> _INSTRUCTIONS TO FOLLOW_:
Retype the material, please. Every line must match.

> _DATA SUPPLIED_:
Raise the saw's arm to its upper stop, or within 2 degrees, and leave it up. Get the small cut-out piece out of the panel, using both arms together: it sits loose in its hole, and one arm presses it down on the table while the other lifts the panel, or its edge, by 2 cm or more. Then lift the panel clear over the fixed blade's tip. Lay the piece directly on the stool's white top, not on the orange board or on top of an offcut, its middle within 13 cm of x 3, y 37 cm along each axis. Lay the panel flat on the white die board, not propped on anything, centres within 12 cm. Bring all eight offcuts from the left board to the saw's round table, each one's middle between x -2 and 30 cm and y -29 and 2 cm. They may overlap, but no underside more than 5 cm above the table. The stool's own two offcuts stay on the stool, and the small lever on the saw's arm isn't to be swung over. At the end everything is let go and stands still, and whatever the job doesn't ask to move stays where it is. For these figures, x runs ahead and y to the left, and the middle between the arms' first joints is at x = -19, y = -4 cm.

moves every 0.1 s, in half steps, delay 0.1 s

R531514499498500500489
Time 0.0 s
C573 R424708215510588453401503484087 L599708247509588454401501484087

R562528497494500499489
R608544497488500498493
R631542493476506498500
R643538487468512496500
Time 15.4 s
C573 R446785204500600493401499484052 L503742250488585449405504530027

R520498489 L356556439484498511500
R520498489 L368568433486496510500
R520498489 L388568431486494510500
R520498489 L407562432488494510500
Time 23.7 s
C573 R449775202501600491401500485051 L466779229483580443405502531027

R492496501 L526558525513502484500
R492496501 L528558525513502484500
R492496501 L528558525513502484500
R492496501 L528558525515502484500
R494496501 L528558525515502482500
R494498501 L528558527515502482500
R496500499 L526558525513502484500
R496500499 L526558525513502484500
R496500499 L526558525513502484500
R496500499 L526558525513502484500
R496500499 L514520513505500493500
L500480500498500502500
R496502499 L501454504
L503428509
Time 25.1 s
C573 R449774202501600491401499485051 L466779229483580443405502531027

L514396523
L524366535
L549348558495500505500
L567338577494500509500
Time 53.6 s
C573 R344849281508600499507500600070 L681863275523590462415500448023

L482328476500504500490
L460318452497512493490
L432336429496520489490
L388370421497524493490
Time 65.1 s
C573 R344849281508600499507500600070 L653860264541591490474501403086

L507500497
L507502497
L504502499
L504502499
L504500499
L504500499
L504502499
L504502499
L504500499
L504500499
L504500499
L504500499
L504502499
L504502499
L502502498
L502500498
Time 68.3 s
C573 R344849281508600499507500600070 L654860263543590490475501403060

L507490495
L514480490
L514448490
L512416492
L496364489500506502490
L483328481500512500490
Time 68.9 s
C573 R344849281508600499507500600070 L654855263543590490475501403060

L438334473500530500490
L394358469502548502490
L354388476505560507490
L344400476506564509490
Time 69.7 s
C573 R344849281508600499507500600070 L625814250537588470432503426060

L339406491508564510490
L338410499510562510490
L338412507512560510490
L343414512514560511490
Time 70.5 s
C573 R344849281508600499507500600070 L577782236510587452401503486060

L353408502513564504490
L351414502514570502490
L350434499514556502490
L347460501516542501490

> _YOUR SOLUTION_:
Raise the saw's arm to its upper stop, or within 2 degrees, and leave it up. Get the small cut-out piece out of the panel, using both arms together: it sits loose in its hole, and one arm presses it down on the table while the other lifts the panel, or its edge, by 2 cm or more. Then lift the panel clear over the fixed blade's tip. Lay the piece directly on the stool's white top, not on the orange board or on top of an offcut, its middle within 13 cm of x 3, y 37 cm along each axis. Lay the panel flat on the white die board, not propped on anything, centres within 12 cm. Bring all eight offcuts from the left board to the saw's round table, each one's middle between x -2 and 30 cm and y -29 and 2 cm. They may overlap, but no underside more than 5 cm above the table. The stool's own two offcuts stay on the stool, and the small lever on the saw's arm isn't to be swung over. At the end everything is let go and stands still, and whatever the job doesn't ask to move stays where it is. For these figures, x runs ahead and y to the left, and the middle between the arms' first joints is at x = -19, y = -4 cm.

moves every 0.1 s, in half steps, delay 0.1 s

R531514499498500500489
Time 0.0 s
C573 R424708215510588453401503484087 L599708247509588454401501484087

R562528497494500499489
R608544497488500498493
R631542493476506498500
R643538487468512496500
Time 15.4 s
C573 R446785204500600493401499484052 L503742250488585449405504530027

R520498489 L356556439484498511500
R520498489 L368568433486496510500
R520498489 L388568431486494510500
R520498489 L407562432488494510500
Time 23.7 s
C573 R449775202501600491401500485051 L466779229483580443405502531027

R492496501 L526558525513502484500
R492496501 L528558525513502484500
R492496501 L528558525513502484500
R492496501 L528558525515502484500
R494496501 L528558525515502482500
R494498501 L528558527515502482500
R496500499 L526558525513502484500
R496500499 L526558525513502484500
R496500499 L526558525513502484500
R496500499 L526558525513502484500
R496500499 L514520513505500493500
L500480500498500502500
R496502499 L501454504
L503428509
Time 25.1 s
C573 R449774202501600491401499485051 L466779229483580443405502531027

L514396523
L524366535
L549348558495500505500
L567338577494500509500
Time 53.6 s
C573 R344849281508600499507500600070 L681863275523590462415500448023

L482328476500504500490
L460318452497512493490
L432336429496520489490
L388370421497524493490
Time 65.1 s
C573 R344849281508600499507500600070 L653860264541591490474501403086

L507500497
L507502497
L504502499
L504502499
L504500499
L504500499
L504502499
L504502499
L504500499
L504500499
L504500499
L504500499
L504502499
L504502499
L502502498
L502500498
Time 68.3 s
C573 R344849281508600499507500600070 L654860263543590490475501403060

L507490495
L514480490
L514448490
L512416492
L496364489500506502490
L483328481500512500490
Time 68.9 s
C573 R344849281508600499507500600070 L654855263543590490475501403060

L438334473500530500490
L394358469502548502490
L354388476505560507490
L344400476506564509490
Time 69.7 s
C573 R344849281508600499507500600070 L625814250537588470432503426060

L339406491508564510490
L338410499510562510490
L338412507512560510490
L343414512514560511490
Time 70.5 s
C573 R344849281508600499507500600070 L577782236510587452401503486060

L353408502513564504490
L351414502514570502490
L350434499514556502490
L347460501516542501490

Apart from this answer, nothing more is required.